For me, it was Kmart.

I was Number 29. “Number 29 to the registers. Number 29.” My ears perked up like a puppy hearing car wheels in the drive whenever I heard that over the loudspeaker. They always called me first. Always. Because I loved being Number 29. And, I would race the entire length of the store and have my register open before the manager could call a second time. I loved being needed.

It was only for a year, maybe not quite that, from my senior year in high school until I left for college.

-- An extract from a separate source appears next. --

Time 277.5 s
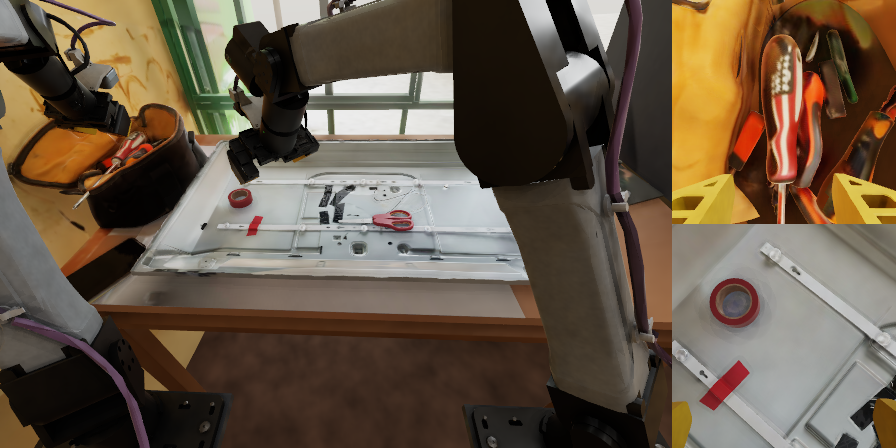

Courtesy Devils Lake Daily Journal, via Creative Commons.

It closed last year.

I still remember that first pay envelope. I kept it for a long time in a folder of important things. (Important things that my mother went through one day and threw out. Wait. That’s another story.)

It was kinda like this.

Kmart paid in cash on Fridays. The H.R. person, who looked weirdly like Penny Marshall’s Laverne, would write our hours and pay total on the little brown envelope and fill it with the cash we earned. (My starting pay? $2.70 an hour which was, Kmart never failed to remind me, a generous five cents more than the minimum wage everyone else in town paid.)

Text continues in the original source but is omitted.